Gries reappears later in Caroline’s life and letters. One might add as an editorial aside at this point that Caroline’s remarks here betray an ongoing correspondence either with Gries himself or with his acquaintances in Jena who were familiar with his plans; regrettably, this correspondence, which may or may not have been extensive, seems to have been lost. Back.
[16] Although no documentation reveals which plays Beate attended, August Wilhelm Iffland gave guest performances in Stuttgart and Ludwigsburg at the special request of the Prince Elector of Württemberg between 14 and 19 August 1804, arriving in Stuttgart on 11 August 1804. Because the prince elector wanted to miss neither Iffland’s performances nor his own stay in his summer residence in Ludwigsburg, he had some of the performances held in the smaller Ludwigsburg summer theater.

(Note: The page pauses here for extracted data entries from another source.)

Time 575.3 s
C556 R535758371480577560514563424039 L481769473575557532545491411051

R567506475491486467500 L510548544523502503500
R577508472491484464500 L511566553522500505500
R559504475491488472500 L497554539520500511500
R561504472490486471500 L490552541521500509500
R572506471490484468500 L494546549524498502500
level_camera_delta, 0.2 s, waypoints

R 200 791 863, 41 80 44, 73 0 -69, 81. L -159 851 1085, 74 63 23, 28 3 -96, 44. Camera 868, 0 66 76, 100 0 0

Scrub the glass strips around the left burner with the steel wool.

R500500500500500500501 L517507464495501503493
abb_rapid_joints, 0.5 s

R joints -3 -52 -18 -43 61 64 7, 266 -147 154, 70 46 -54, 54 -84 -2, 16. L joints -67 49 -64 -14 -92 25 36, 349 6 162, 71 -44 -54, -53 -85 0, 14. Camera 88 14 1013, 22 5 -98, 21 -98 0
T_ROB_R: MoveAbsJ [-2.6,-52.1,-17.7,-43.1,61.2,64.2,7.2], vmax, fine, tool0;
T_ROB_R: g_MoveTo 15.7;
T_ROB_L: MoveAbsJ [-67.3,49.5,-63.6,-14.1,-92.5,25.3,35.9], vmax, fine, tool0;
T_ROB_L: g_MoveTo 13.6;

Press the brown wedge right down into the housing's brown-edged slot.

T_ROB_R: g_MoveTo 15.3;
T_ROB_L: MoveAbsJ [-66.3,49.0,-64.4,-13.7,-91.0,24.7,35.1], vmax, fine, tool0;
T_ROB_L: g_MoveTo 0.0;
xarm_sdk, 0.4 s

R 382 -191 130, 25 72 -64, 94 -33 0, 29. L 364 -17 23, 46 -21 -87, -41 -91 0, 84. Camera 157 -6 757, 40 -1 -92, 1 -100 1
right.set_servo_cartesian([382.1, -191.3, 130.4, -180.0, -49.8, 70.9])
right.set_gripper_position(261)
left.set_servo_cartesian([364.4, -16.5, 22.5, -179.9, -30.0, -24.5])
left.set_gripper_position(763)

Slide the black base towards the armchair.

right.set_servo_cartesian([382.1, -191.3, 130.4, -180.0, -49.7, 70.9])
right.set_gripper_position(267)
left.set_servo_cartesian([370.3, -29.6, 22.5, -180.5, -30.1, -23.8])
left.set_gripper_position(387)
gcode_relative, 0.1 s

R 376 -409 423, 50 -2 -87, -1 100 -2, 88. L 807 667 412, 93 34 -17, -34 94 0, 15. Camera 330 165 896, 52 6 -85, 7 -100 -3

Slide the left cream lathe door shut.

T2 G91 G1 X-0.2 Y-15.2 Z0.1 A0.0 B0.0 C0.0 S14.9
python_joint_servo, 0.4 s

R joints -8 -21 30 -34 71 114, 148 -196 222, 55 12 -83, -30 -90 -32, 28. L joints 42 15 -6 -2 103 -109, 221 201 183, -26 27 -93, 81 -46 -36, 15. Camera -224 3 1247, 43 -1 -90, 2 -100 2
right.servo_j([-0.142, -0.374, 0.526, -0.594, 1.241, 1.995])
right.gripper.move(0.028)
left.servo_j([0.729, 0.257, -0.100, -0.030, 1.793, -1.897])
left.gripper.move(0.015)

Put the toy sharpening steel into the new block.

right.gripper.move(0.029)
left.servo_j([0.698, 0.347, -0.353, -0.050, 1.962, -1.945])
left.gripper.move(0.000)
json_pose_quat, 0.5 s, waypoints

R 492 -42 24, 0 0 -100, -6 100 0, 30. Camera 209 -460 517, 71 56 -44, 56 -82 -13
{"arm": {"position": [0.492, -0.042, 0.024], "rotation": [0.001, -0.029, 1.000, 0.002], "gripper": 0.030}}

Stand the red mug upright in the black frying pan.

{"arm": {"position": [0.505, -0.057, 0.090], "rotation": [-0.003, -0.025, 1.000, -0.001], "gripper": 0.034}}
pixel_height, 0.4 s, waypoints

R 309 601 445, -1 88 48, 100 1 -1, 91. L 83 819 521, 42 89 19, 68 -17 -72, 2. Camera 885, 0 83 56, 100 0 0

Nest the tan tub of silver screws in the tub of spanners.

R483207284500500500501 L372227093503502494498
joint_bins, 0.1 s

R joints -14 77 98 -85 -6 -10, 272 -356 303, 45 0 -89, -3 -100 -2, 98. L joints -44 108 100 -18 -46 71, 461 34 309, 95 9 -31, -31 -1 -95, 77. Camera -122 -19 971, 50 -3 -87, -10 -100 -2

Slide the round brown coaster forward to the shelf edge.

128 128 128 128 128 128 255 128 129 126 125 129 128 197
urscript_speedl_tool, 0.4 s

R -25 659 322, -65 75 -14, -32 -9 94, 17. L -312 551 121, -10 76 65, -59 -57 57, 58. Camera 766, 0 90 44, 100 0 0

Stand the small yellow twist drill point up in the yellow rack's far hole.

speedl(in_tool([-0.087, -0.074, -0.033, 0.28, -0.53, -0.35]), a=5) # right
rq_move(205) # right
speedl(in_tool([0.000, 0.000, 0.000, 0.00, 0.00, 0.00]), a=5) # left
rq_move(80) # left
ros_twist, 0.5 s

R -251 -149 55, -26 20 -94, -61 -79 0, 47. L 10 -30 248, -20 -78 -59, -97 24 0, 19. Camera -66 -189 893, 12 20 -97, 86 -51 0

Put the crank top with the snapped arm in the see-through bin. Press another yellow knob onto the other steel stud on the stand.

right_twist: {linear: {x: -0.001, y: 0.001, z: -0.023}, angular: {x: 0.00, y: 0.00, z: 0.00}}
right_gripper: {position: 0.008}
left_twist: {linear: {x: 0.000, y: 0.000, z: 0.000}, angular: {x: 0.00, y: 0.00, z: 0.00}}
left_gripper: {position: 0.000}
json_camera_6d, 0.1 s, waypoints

The repertoire and performance dates, along with Iffland’s roles, were as follows: (Rudolf Krauss, “Ifflands Beziehungen zum Stuttgarter Hoftheater,” in Beiträge zur Literatur- und Theatergeschichte. Ludwig Geiger zum 70. Geburtstage als Festgabe dargebracht [Berlin-Steglitz, 1918], 197–208, here 205–7):
1. Tuesday, 14 August in Stuttgart: the role of Abbé de l’Epée in Der Taubstumme by August von Kotzebue, after Jean Nicolas Bouilly (1799) (frontispiece to the English adaptation Harancour Palace; or, the Orphan Protected: An Historical Tale [Sommer’s Town 1802]; second illustration: act 4, scene 2 from Thomas Holcroft’s adaptation Deaf and Dump Or, The Orphan Protected: An Historical Drama, in Five Acts [1825]):
2. Wednesday, 15 August in Ludwigsburg: the role of the count in Joseph Babo’s comedy Der Puls: Ein Lustspiel in zwei Aufzügen (Vienna 1804), and the role of Dr. Treumund in Wolfgang Heribert von Dalberg’s one-act play Die eheliche Probe: Ein Lustspiel in einem Aufzüge;
3. Friday, 17 August in Stuttgart: the role of Nathan in Lessing’s Nathan der Weise: Ein dramatisches Gedicht in fünf Aufzügen (Johann Christoph Frisch, Nathan und der Tempelritter [1806]; Herzog August Bibliothek, Museums./Signatur Top 3b:11):
4. Saturday, 18 August in Ludwigsburg: the role of Langsalm in Kotzebue’s comedy Der Wirrwar, oder Der Muthwillige: Ein Lustspiel in fünf Aufzügen (1805);
5. Sunday, 19 August in Stuttgart: again the role of Langsalm as above;
6. Monday, 20 August in Stuttgart: the role of the house tutor Constant in Iffland’s own play Selbstbeherrschung (Leipzig 1800) (frontispiece to the edition Vienna 1840):
7. Tuesday, 21 August in Stuttgart: the role of Hofrath Stahl in Iffland’s Der Hausfriede;
8. Wednesday, 22 August in Ludwigsburg: the role of Privy Counselor Seeger in Iffland’s Die Erinnerung (frontispiece to the edition Vienna 1810):
9. Friday, 24 August in Stuttgart: the role of Regulus in Collins’s tragedy Regulus (see Wilhelm Schlegel’s earlier review of previous Berlin performances) (frontispiece to Heinrich J. v. Collin’s sämtliche Werke, vol. 1: Regulus, Coriolan, Polyrena (Vienna 1812):
10. Saturday, 25 August in Ludwigsburg: the role of Dominik in Mercier’s Der Essigmann mit seinem Schubkarren: Schauspiel in 2 Acten (publication uncertain), and the role of Count Braunstädt in the one-act play Die Komödie aus dem Stegreife (Vienna 1794) by Johann Friedrich Jünger;
11. Sunday, 26 August in Stuttgart: the same two roles;
12. Monday, 27 August in Stuttgart: the role of Count Wodemar in Otto Heinrich von Gemmingen-Hornberg’s Der deutsche Hausvater, ein Schauspiel (Berlin 1781) (frontispiece to the edition Mannheim 1790):
13. Tuesday, 28 August in Stuttgart: the role of Baron Sturz in Die beschämte Eifersucht, a comedy by Johanna von Weissenthurn, and the role of Berghelm in the one-act play Der gutherzige Alte (Frankfurt 1789) by Jean-Pierre de Florian;
14. Wednesday, 29 August in Ludwigsburg: the role of Hofrath Stahl in Der Hausfriede by Iffland.